A juíza da Vara da Infância, Juventude e Idoso da Capital, Glória Heloiza Lima da Silva, resolveu, no dia 28 de junho, conceder a guarda provisória dos cinco índios menores de idade à Dona Eunice, além da curatela dos 11 adultos que vivem no local.
- Vi que a situação era peculiar e que se tratava de indígenas. Fui até lá, acompanhada de uma equipe de representantes de órgãos municipais, e identifiquei apenas uma situação de vulnerabilidade financeira. Não havia nada que comprometesse a integridade física e psíquica e a saúde das crianças. Por isso, na intenção de protegê-los e preservar a convivência do grupo, concedi a curatela e a guarda provisória - disse a magistrada, que determinou também que o município promova ações concretas para garantir educação e cuidados médicos para os 16 moradores.
Dona Eunice não escondeu o alívio com a decisão. Ela escreveu uma carta de agradecimento à juíza: "Queremos ressaltar que a generosidade direcionada para os índios por nós assistidos será sempre lembrada como exemplo do que o sentimento humano ainda pode produzir em favor dos mais indefesos e necessitados. A senhora foi a mensageira da paz e da tranquilidade para todos nós".

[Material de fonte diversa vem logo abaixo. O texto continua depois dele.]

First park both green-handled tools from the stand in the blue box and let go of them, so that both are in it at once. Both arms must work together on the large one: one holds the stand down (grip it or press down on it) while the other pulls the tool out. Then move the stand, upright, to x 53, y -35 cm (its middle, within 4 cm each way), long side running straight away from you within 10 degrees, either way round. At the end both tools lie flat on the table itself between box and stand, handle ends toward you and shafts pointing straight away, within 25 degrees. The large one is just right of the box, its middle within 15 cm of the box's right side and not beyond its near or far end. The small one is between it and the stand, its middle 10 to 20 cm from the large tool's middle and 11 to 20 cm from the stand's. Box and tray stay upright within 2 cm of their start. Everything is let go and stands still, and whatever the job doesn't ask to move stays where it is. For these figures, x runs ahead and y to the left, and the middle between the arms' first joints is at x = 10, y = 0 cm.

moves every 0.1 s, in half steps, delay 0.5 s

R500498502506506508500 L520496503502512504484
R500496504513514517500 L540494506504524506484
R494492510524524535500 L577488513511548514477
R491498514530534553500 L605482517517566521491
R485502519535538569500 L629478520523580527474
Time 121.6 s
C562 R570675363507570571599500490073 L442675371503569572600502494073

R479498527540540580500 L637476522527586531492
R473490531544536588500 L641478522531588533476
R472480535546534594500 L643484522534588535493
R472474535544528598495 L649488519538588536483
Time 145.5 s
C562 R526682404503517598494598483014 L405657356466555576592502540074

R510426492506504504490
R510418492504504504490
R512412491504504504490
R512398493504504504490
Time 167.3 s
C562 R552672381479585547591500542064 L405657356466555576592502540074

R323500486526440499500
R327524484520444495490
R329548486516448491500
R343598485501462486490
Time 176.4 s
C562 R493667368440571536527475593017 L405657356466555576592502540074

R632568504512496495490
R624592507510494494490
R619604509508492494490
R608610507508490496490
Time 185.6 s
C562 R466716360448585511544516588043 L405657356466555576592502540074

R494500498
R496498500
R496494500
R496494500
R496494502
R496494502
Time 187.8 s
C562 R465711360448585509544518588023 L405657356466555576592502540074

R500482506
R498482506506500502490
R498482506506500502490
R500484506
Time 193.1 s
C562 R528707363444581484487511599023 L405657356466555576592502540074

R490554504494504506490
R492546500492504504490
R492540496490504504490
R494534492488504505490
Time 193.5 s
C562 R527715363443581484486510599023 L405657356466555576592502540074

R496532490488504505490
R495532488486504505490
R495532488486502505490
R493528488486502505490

SERTANISTA DIZ NÃO RECEBER VERBA PÚBLICA DESDE 2014
Dona Eunice é incansável no trabalho à frente da Casa do Índio. Nos últimos anos, nem as especulações a respeito do destino do imóvel de 800m² e a perda de ajuda financeira a fizeram perder o eixo. Quando é necessário, ela tira dinheiro do próprio bolso e compra medicamentos para os índios que vivem no local - todos têm problemas de saúde.

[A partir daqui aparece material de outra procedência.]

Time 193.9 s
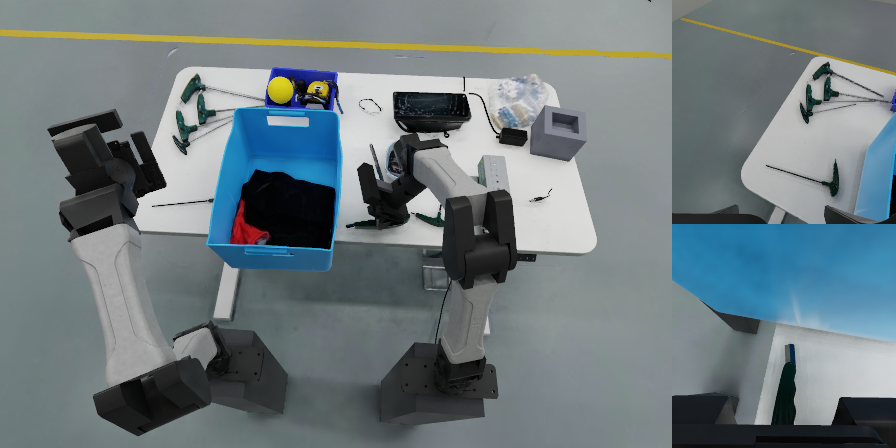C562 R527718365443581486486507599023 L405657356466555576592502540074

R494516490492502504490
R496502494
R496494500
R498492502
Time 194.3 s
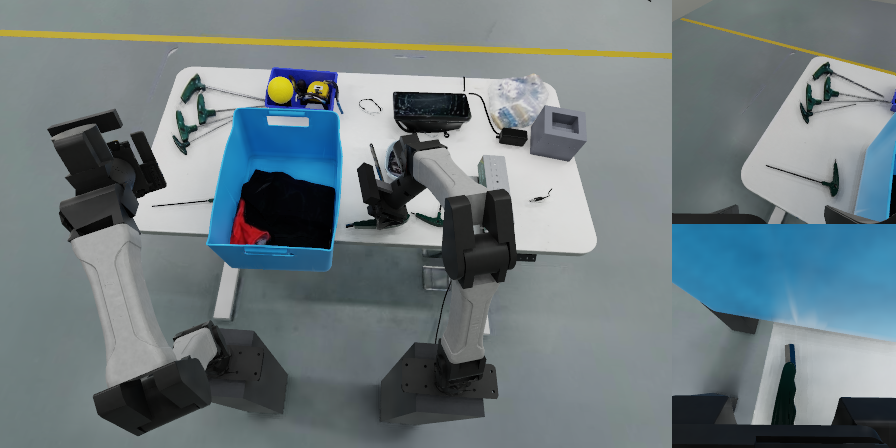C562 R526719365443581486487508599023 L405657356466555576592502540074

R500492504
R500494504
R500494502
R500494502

A sertanista aposentada conta que, até 2014, a Casa do Índio contava com 14 funcionários mantidos por uma Organização Não Governamental (ONG) apoiada pela Fundação Nacional do Índio (Funai) e pela Fundação Nacional de Saúde (Funasa). A equipe contava com professores, auxiliares administrativos, motorista e cuidadores. A ajuda, segundo ela, desapareceu, e hoje os índios sobrevivem com doações de igrejas e de instituições como o Rotary.
MORADORES SE AJUDAM
A equipe de cuidadores se resume a Dona Eunice e a Vânia Maria dos Santos, de 61 anos, única integrante do grupo que permaneceu na Casa do Índio depois que a verba acabou. Os moradores que não têm transtornos mentais também contribuem com o cuidado dos demais.
- Sempre me envolvi nas causas das pessoas necessitadas. Aqui só tem duas saídas para pegarem o imóvel: ou queimam minha imagem ou a mim mesma. Enquanto eu tiver saúde, vão ter que me engolir - avisou Dona Eunice.
Procurada para falar sobre a situação da Casa do Índio, a Funai não se manifestou.